Send Mills packing

THE PROJECT THAT Mills Corp. proposes to build on Piers 27-31 – a prime piece of San Francisco waterfront property – has always been a trade-off. The way the original proposal went, in exchange for replacing damaged piers in the area, building a new YMCA, and creating new open space, the city would let Mills build a big mall and office park.

That never struck us as a good deal – but Mills has made it much worse. As the company enters the final four months of its five-year exclusive negotiating agreement with the Port of San Francisco, Mills has demonstrated that it can't be trusted to give the public a straight story – about its contracts, its figures, or its real intentions for the land.

In fact, this entire project has been a mess of secrecy and misinformation – and when it comes back to the Port Commission Dec. 13 for amendments, it should be killed for good.

First proposed during the backroom-dealing days of the Willie Brown administration, the Mills mall has become a public relations fiasco for almost everyone involved. Mills has embarrassed the Port of San Francisco and the YMCA – and then tried to blame it all on the hired help.

The YMCA was supposed to get a new facility in the project – but the nonprofit would have to raise $30 million. In the end, it turned out that Mills and the Y didn't even have a written contract. And it wasn't until Nov. 29 that port officials finally realized the damage being done to the city's reputation: That's when executive director Monique Moyer finally challenged Mills over its approach, concluding a letter with the huge understatement, "Mills Corporation's recent actions may have undermined the public's confidence in the Port."

In response, Mills CEO Laurence Siegel pledged to do better – by firing political consultant Eric Jaye and public relations spokesperson David D'Onofrio. His Nov. 29 letter continued to dodge responsibility and blamed city leaders, including the supervisors (who voted 9-1 against the plan), for "an unfair prejudgment of the project."

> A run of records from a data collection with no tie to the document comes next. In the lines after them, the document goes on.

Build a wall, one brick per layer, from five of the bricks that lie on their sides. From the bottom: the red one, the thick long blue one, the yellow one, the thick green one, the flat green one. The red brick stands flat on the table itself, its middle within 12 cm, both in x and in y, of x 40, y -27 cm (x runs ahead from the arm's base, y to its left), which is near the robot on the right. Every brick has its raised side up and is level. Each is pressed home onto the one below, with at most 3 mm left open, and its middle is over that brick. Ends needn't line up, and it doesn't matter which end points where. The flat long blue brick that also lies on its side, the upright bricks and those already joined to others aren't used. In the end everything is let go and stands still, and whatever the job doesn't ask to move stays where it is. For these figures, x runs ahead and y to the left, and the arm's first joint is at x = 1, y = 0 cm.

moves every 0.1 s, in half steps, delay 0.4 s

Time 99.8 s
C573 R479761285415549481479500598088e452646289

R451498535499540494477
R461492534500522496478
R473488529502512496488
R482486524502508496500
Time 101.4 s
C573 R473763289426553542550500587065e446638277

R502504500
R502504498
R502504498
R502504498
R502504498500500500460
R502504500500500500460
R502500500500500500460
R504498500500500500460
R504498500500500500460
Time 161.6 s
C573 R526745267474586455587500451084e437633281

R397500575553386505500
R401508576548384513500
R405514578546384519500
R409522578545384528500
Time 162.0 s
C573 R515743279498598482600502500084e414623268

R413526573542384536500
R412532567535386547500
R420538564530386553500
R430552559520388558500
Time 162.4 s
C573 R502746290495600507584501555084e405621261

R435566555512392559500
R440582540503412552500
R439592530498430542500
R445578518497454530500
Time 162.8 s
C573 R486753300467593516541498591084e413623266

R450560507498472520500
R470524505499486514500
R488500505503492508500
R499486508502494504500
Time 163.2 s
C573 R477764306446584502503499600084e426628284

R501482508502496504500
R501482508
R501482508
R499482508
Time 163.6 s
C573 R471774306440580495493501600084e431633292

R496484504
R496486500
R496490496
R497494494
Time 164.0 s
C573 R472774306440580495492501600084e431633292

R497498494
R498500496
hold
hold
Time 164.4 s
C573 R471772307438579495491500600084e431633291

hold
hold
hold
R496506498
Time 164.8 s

Wrong. This project has had every chance in the world. The supervisors concluded for very good reason that it wasn't financially feasible. And Siegel can't just blame his local flacks for bungling it. If this project somehow gets another chance at life from the Port Commission, San Francisco will have to take another great leap of faith and trust Mills – trust that the company won't put the squeeze on the YMCA to rapidly repay its $30 million debt, or force the organization to fill the new facility with corporation sponsorship logos (as the agreement indicates they might), and trust that Mills doesn't admit any more wishful financial thinking or cooking of the books that would again cause its stock to plummet (as it did last month after just such revelations were made public) and leave San Francisco holding the bag for a project badly or partially built.

The bottom line is that we would have to trust a company that has proved itself untrustworthy again and again. This one is a slam-dunk: The Port should refuse to allow any changes or extend the negotiating period and send Mills packing. For good.